Someone I know created a “syndication feed” to my blog (this site) on LiveJournal. If you add the user “jrandallfeed” [Update: it’s now called “jrandallblog” — see below for details] to your LiveJournal friends list, you’ll see snippets from this site’s posts show up as you read your LiveJournal friends list. I think that is kind of cool for LiveJournal users who want to keep up with people who are blogging outside of that community.

I’m not particularly excited about the name “jrandallfeed” so I emailed LiveJournal and asked then to change it to “jrandallblog” since that is a bit more in line with how I have organized my site (I actually created a feed to my sailing blog called “jrandallsailing” along the same lines). They wrote back and said “no” with a link to their FAQ explaining that once a feed is created nobody owns it and they won’t delete it or modify it.

That got me thinking about how copyright issues apply to RSS feeds. Obviously, content I create belongs to me. But by providing an RSS feed of my content it is extremely easy for anyone to take it and manipulate it. A “default” RSS feed has no security policies or access restriction, so once content is made available there is nothing, at least in a technical sense, to stop it from being used in any way.

So how is copyright actually applied in the give and take realm of RSS feeds?

When listening to copyrighted music on the web or reading a copyrighted static web page for that matter, I don’t assume I can take the content and incorporate it in to my own work just because it was accessible. Is it assumed that content obtained via RSS can be used or presented in any way, with no guidelines from the owner of that content? What are the legal implications?

I took a peek at my XML to see if I am providing a copyright tag in the feed, and I am not. It looks like I can add a plugin to WordPress that will add some copyright verbage to the posts.

As for LiveJournal, perhaps they should provide some level of control to content owners when their feeds are aggregated through LiveJournal syndication? Or, again, is it just assumed that providing content via RSS removes the owner’s right to control any aspect of its distribution?
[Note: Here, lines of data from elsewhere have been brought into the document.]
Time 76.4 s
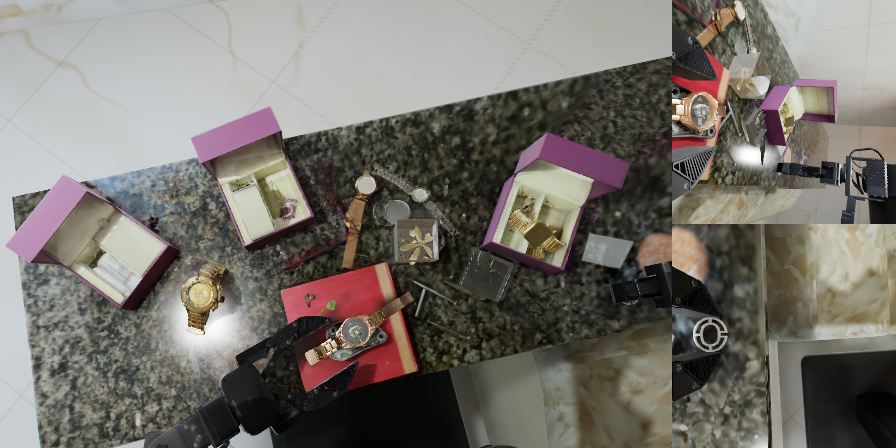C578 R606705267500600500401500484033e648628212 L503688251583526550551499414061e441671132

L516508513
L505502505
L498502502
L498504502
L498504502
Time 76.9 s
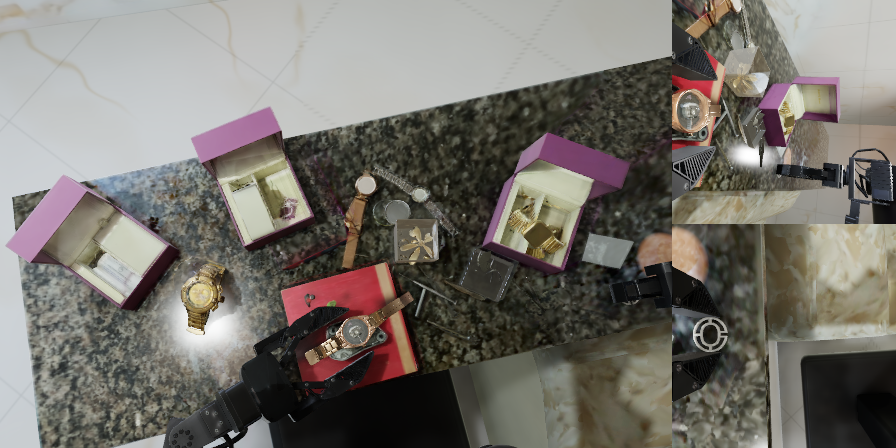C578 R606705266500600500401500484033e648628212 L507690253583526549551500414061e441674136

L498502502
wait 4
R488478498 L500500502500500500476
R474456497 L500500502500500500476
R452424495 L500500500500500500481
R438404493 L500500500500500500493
Update: The LiveJournal folks manually broke “jrandallfeed” in order to let me create a new syndication link called “jrandallblog” — I appreciate that. It’s a messy solution, but I suspect they’ll clean such things up over time as they refine how they handle their syndication system.

Buena Vista Park

March 4th, 2006

Buena Vista Park image

This is one of those “I’ve lived in San Francisco for years and I can’t believe I’ve never been here before” places: Buena Vista Park. The Haight is just north of this hilltop park, and the Castro is to the southeast on the other side of the Randall Museum. The N-Judah runs underneath it in one of San Francisco’s transit tunnels. The park is really astoundingly scenic, with huge full-grown trees from decades of Arbor Day plantings. The views of The City are framed by those trees; the top of the Golden Gate Bridge can be seen Northward and Point Bonita is visible past the Richmond District.
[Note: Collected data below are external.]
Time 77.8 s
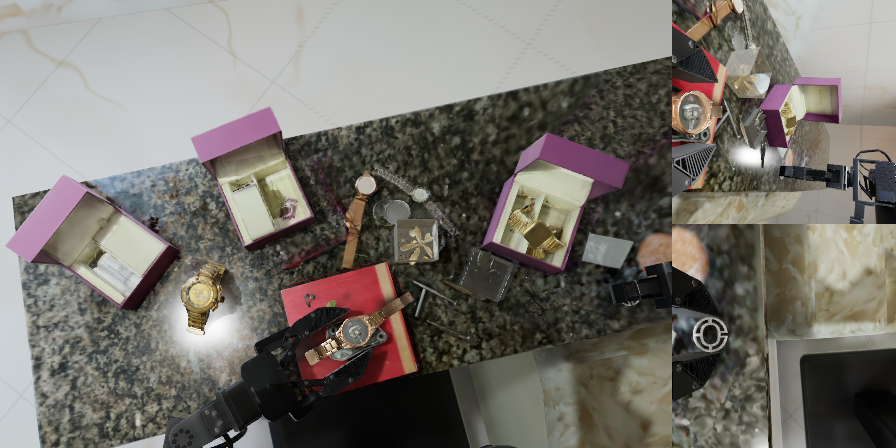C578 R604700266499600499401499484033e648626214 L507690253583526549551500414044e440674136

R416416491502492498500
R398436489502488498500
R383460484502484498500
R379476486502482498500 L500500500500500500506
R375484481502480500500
I went up there for the first time a couple weeks ago on one of my “urban wander-walking” excursions; I hiked through again this morning with a friend to excercise, get another look and take some pictures. It’s a dog-friendly park and a lot of them were out and about this morning — what fun.
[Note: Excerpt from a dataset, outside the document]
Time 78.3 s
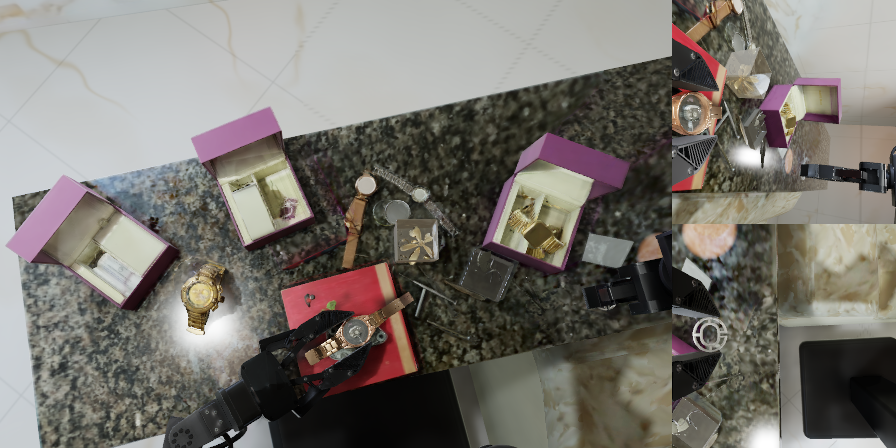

As usual, I went online for some more information. Buena Vista Park was created in 1867 — originally called Hill Park — which makes it the oldest park in San Francisco. This is less of a neighborhood park, and much more of a landscape design showcase, if I may use such a term. The Neighborhood Parks Council has much more historical information on their site.

As for me, I really recommend checking it out.